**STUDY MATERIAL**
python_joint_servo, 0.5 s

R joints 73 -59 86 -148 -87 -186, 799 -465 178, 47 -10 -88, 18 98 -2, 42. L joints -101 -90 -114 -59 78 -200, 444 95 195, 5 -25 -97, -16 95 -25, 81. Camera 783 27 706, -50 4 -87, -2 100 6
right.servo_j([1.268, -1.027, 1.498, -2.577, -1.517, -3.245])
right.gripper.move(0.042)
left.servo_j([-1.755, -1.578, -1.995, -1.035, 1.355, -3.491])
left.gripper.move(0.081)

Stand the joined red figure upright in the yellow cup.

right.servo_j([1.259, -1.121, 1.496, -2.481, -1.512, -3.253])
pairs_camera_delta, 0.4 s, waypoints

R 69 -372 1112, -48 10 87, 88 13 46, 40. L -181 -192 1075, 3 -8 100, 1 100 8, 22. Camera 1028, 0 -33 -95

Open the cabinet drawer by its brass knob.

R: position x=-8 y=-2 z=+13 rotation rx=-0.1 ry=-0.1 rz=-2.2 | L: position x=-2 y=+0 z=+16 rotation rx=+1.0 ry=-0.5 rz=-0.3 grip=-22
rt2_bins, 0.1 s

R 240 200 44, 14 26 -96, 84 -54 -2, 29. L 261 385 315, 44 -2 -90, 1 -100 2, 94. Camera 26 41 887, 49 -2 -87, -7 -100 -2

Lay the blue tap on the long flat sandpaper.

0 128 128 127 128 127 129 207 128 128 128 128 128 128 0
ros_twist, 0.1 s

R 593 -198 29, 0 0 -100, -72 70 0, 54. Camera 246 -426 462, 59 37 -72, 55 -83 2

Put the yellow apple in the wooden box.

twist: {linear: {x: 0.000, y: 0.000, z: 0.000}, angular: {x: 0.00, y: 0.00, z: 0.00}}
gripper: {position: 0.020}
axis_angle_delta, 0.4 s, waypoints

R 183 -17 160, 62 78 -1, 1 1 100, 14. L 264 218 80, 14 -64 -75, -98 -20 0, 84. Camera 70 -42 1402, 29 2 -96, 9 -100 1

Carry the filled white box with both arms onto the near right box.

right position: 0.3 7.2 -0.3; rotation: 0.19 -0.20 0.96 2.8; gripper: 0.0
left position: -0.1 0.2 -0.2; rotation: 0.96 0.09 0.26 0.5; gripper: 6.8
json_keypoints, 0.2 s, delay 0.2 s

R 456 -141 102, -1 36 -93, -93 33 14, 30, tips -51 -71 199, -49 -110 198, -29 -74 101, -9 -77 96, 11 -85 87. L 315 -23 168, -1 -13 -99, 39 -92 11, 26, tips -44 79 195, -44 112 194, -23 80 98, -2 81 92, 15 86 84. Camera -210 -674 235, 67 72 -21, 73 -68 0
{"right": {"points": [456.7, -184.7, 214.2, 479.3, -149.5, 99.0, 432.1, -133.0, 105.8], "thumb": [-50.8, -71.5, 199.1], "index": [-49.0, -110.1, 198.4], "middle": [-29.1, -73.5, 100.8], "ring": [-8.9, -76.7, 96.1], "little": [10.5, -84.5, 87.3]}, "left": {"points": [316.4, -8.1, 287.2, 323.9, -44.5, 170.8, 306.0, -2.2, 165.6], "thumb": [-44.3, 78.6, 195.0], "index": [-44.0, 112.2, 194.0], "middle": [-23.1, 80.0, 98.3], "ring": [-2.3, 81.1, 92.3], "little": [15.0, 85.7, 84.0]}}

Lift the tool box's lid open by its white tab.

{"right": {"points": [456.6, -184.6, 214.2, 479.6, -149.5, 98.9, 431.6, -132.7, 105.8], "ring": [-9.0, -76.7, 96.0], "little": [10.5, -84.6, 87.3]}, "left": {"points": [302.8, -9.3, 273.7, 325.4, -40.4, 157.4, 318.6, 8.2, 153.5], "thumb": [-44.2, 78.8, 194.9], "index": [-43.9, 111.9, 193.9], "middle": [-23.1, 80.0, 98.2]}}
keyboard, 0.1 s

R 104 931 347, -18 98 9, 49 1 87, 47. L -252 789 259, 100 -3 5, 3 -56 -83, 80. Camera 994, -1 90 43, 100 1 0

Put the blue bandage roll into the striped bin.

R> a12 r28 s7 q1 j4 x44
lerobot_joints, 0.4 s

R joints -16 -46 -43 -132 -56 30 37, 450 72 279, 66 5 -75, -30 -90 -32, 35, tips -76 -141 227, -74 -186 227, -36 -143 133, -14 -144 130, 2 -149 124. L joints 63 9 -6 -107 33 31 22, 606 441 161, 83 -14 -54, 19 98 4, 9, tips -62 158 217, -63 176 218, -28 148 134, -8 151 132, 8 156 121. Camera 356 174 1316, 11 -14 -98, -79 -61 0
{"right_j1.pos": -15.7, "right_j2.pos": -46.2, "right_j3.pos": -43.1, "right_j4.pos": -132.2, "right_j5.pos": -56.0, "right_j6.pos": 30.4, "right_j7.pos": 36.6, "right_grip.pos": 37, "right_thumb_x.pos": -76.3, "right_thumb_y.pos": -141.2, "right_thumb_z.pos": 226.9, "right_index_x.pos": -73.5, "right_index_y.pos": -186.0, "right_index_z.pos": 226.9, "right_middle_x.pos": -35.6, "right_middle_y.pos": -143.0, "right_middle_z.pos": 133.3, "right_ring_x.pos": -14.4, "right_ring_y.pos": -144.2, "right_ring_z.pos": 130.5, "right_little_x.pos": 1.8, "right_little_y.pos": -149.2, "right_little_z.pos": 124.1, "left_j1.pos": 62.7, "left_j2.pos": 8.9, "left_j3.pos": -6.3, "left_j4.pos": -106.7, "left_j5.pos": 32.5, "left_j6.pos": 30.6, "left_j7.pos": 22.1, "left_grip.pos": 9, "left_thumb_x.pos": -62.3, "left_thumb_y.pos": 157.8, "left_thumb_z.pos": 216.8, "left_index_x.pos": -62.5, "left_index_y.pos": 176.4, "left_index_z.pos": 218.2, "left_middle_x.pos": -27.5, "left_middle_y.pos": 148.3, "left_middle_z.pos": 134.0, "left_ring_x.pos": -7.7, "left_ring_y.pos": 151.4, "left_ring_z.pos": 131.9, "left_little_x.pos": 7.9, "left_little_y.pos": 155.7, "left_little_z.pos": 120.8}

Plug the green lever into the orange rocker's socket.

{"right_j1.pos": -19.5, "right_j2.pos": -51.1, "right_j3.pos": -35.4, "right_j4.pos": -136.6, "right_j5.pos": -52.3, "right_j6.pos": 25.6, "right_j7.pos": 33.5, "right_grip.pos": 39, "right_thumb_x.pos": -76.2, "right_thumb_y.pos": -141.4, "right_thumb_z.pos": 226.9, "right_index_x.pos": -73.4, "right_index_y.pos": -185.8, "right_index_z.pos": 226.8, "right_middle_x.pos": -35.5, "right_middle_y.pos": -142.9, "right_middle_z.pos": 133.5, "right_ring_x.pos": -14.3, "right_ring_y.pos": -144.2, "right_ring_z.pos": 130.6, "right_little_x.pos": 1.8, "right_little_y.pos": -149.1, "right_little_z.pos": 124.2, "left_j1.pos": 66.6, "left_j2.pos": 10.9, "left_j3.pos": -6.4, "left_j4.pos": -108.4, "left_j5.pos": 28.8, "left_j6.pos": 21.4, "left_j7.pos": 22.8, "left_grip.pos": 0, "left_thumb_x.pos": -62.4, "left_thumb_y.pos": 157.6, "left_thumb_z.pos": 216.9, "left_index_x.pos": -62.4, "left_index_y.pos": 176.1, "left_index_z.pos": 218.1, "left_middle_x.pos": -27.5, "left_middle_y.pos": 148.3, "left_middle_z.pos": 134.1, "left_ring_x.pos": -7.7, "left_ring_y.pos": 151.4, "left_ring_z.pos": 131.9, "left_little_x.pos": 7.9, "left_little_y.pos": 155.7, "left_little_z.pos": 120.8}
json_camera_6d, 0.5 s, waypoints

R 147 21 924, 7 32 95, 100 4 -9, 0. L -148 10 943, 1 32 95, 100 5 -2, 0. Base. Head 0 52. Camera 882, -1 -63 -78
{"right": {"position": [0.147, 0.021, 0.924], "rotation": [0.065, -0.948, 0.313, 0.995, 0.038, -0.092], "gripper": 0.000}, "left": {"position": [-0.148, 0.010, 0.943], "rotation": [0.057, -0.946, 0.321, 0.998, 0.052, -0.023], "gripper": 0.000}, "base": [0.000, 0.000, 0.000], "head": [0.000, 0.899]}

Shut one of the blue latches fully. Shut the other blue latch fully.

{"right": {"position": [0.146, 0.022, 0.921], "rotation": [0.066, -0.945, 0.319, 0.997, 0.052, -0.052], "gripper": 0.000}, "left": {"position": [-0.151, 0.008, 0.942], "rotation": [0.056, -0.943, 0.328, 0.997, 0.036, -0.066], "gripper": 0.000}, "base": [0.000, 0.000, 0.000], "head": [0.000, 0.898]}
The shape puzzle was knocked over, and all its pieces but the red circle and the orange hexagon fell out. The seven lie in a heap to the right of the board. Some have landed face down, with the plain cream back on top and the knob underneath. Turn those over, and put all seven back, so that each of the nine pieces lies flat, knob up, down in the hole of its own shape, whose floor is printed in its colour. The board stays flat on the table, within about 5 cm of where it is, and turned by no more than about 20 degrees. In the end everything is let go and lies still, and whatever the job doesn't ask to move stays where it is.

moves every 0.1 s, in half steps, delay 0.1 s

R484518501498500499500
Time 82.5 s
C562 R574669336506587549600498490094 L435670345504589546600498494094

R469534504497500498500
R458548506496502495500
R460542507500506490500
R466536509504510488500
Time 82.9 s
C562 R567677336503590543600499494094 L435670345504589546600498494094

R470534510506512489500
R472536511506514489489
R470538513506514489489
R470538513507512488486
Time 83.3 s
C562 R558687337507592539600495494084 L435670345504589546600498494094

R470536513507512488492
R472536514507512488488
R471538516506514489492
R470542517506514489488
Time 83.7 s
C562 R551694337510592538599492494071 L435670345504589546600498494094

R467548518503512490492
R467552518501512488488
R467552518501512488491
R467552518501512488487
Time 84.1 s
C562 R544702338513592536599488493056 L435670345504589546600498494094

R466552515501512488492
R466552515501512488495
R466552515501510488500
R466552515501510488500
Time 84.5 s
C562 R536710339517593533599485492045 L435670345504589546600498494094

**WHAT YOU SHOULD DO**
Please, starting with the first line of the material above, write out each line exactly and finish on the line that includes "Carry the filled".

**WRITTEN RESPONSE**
python_joint_servo, 0.5 s

R joints 73 -59 86 -148 -87 -186, 799 -465 178, 47 -10 -88, 18 98 -2, 42. L joints -101 -90 -114 -59 78 -200, 444 95 195, 5 -25 -97, -16 95 -25, 81. Camera 783 27 706, -50 4 -87, -2 100 6
right.servo_j([1.268, -1.027, 1.498, -2.577, -1.517, -3.245])
right.gripper.move(0.042)
left.servo_j([-1.755, -1.578, -1.995, -1.035, 1.355, -3.491])
left.gripper.move(0.081)

Stand the joined red figure upright in the yellow cup.

right.servo_j([1.259, -1.121, 1.496, -2.481, -1.512, -3.253])
pairs_camera_delta, 0.4 s, waypoints

R 69 -372 1112, -48 10 87, 88 13 46, 40. L -181 -192 1075, 3 -8 100, 1 100 8, 22. Camera 1028, 0 -33 -95

Open the cabinet drawer by its brass knob.

R: position x=-8 y=-2 z=+13 rotation rx=-0.1 ry=-0.1 rz=-2.2 | L: position x=-2 y=+0 z=+16 rotation rx=+1.0 ry=-0.5 rz=-0.3 grip=-22
rt2_bins, 0.1 s

R 240 200 44, 14 26 -96, 84 -54 -2, 29. L 261 385 315, 44 -2 -90, 1 -100 2, 94. Camera 26 41 887, 49 -2 -87, -7 -100 -2

Lay the blue tap on the long flat sandpaper.

0 128 128 127 128 127 129 207 128 128 128 128 128 128 0
ros_twist, 0.1 s

R 593 -198 29, 0 0 -100, -72 70 0, 54. Camera 246 -426 462, 59 37 -72, 55 -83 2

Put the yellow apple in the wooden box.

twist: {linear: {x: 0.000, y: 0.000, z: 0.000}, angular: {x: 0.00, y: 0.00, z: 0.00}}
gripper: {position: 0.020}
axis_angle_delta, 0.4 s, waypoints

R 183 -17 160, 62 78 -1, 1 1 100, 14. L 264 218 80, 14 -64 -75, -98 -20 0, 84. Camera 70 -42 1402, 29 2 -96, 9 -100 1

Carry the filled white box with both arms onto the near right box.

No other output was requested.